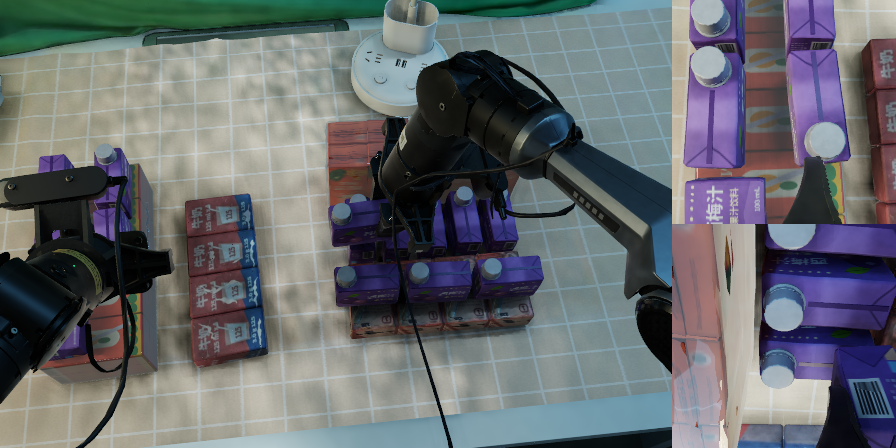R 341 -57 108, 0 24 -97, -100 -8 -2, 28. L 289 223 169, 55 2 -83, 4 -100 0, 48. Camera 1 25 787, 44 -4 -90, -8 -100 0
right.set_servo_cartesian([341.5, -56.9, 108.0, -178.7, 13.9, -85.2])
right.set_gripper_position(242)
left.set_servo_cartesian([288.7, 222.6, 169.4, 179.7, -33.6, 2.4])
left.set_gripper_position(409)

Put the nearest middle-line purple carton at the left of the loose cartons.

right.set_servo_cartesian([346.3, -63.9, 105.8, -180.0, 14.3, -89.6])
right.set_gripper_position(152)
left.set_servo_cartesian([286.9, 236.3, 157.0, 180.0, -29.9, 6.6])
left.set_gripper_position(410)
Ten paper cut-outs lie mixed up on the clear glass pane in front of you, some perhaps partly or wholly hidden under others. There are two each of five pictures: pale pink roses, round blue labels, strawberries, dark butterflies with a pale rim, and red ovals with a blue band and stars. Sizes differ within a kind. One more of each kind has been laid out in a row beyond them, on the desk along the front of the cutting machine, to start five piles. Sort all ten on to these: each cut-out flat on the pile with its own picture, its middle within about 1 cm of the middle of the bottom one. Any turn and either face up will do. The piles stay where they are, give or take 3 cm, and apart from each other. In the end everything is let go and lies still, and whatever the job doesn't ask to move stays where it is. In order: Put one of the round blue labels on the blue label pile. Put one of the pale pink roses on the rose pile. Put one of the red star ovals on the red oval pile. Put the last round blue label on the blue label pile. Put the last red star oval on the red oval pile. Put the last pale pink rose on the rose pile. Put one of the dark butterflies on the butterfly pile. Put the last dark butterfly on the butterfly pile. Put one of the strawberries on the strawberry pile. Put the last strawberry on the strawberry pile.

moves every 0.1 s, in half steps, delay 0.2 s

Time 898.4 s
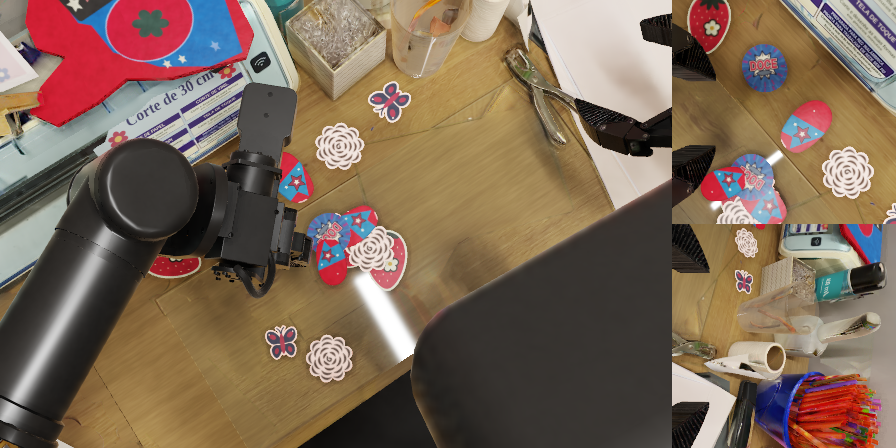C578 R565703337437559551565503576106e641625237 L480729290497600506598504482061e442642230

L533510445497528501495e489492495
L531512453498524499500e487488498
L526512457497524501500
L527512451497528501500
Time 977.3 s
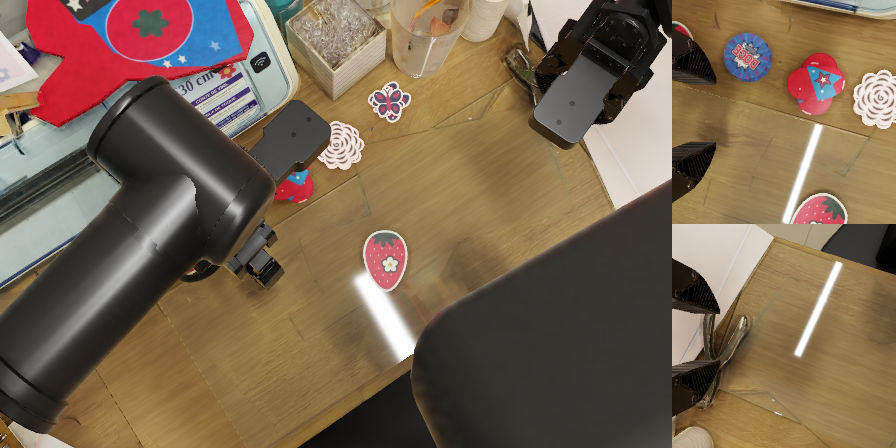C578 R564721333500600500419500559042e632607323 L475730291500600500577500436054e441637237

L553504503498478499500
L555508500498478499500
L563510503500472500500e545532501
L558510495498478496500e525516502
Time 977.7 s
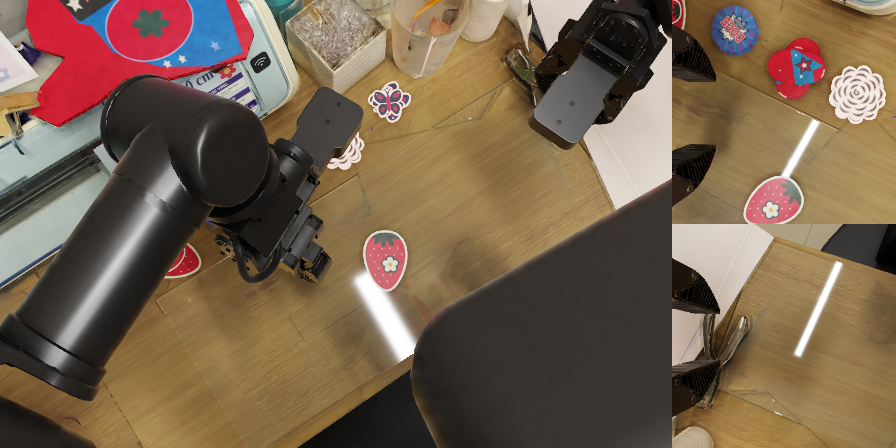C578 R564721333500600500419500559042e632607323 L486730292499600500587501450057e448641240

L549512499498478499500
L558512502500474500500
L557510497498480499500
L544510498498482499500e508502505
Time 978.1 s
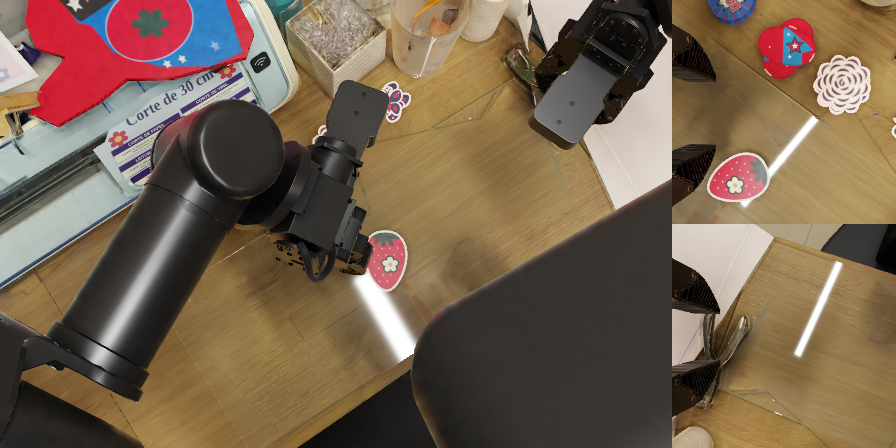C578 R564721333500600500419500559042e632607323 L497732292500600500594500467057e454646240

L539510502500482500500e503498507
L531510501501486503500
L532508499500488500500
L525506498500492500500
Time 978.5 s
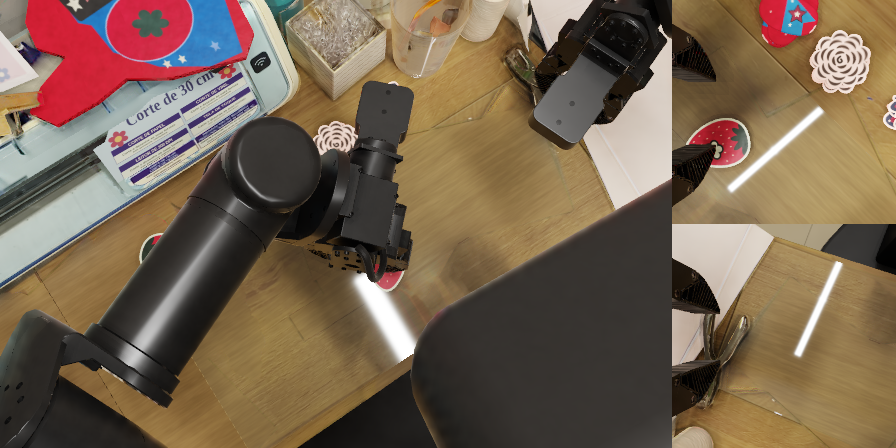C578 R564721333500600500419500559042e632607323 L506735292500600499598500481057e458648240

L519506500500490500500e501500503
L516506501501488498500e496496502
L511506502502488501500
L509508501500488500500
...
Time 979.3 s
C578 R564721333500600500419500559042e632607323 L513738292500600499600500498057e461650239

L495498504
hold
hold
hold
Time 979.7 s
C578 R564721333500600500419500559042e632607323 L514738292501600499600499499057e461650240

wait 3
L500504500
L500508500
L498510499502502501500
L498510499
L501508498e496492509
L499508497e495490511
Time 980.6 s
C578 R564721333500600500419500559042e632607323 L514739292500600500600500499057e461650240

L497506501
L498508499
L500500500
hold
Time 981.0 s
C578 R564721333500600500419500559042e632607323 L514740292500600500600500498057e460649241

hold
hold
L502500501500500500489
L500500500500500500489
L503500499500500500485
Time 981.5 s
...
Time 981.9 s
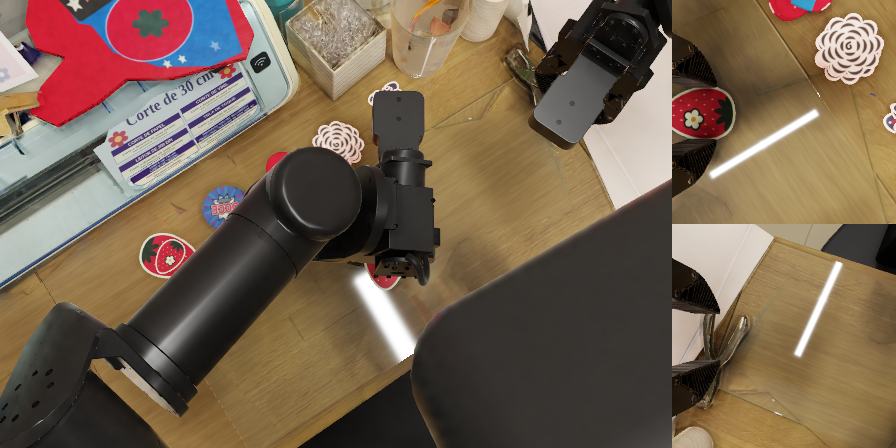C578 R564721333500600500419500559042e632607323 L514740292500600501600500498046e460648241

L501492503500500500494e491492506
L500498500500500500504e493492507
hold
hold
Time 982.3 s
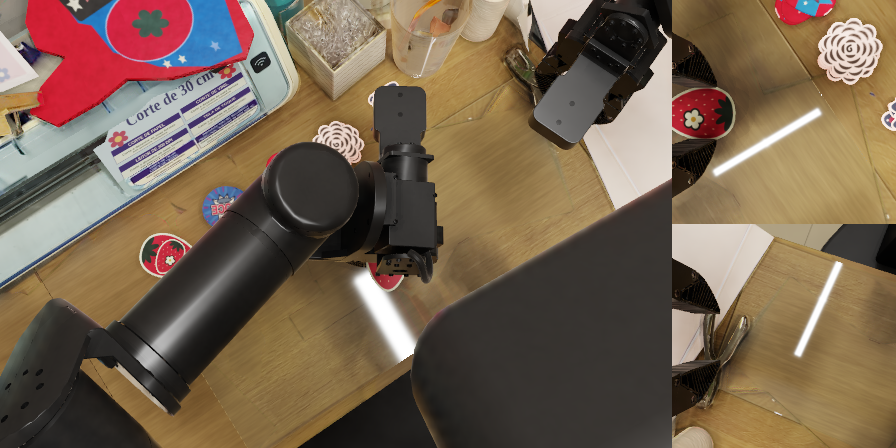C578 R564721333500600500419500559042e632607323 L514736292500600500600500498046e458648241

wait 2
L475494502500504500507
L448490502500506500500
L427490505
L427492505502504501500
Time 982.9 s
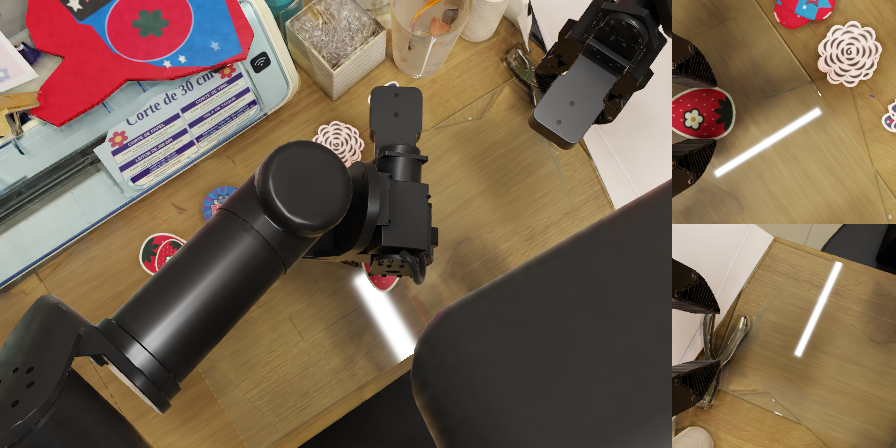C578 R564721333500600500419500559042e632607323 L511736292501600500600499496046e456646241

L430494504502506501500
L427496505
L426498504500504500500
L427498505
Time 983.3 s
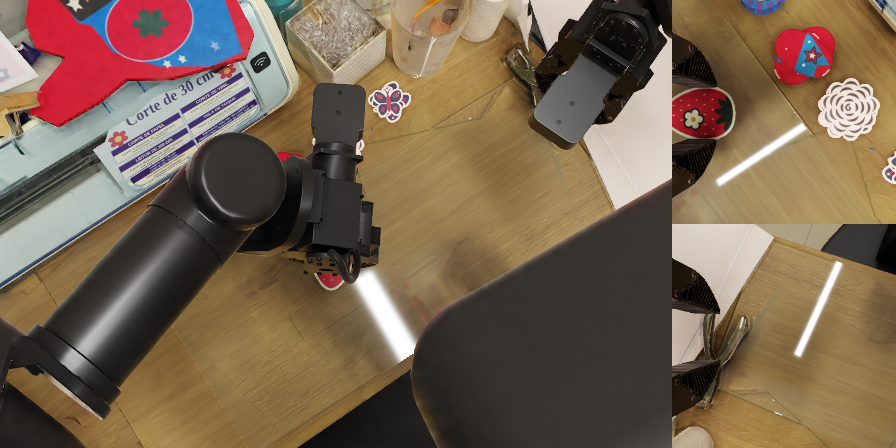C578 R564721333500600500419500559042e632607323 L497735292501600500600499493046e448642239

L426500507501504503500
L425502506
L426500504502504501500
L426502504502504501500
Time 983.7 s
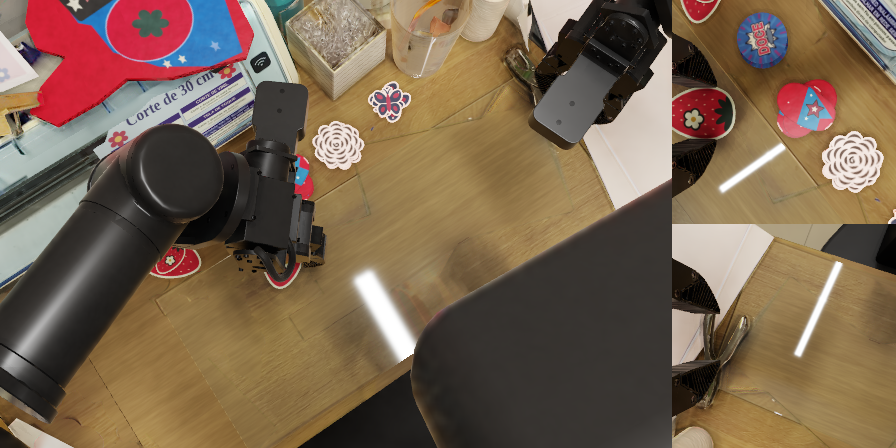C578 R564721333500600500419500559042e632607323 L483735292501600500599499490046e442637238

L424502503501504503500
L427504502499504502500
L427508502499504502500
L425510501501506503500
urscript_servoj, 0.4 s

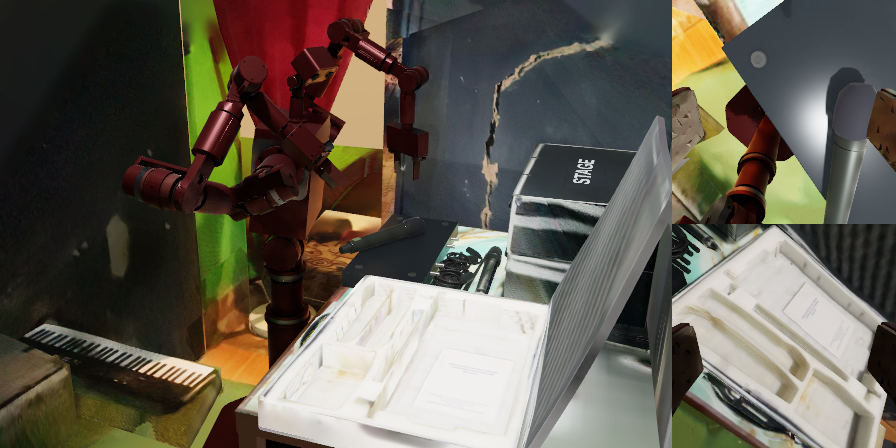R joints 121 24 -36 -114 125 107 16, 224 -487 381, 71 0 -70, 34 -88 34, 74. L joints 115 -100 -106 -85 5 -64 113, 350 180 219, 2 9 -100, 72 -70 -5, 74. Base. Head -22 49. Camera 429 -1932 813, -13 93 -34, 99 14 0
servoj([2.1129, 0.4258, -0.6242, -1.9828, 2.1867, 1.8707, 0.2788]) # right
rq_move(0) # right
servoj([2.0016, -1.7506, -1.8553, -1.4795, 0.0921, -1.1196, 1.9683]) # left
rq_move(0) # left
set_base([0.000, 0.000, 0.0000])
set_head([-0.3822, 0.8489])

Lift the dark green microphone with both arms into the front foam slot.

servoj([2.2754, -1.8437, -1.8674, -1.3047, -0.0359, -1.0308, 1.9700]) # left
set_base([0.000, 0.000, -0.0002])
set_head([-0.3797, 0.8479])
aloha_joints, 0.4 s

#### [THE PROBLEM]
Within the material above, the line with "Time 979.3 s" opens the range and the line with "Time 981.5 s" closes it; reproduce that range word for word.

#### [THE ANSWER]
Time 979.3 s
C578 R564721333500600500419500559042e632607323 L513738292500600499600500498057e461650239

L495498504
hold
hold
hold
Time 979.7 s
C578 R564721333500600500419500559042e632607323 L514738292501600499600499499057e461650240

wait 3
L500504500
L500508500
L498510499502502501500
L498510499
L501508498e496492509
L499508497e495490511
Time 980.6 s
C578 R564721333500600500419500559042e632607323 L514739292500600500600500499057e461650240

L497506501
L498508499
L500500500
hold
Time 981.0 s
C578 R564721333500600500419500559042e632607323 L514740292500600500600500498057e460649241

hold
hold
L502500501500500500489
L500500500500500500489
L503500499500500500485
Time 981.5 s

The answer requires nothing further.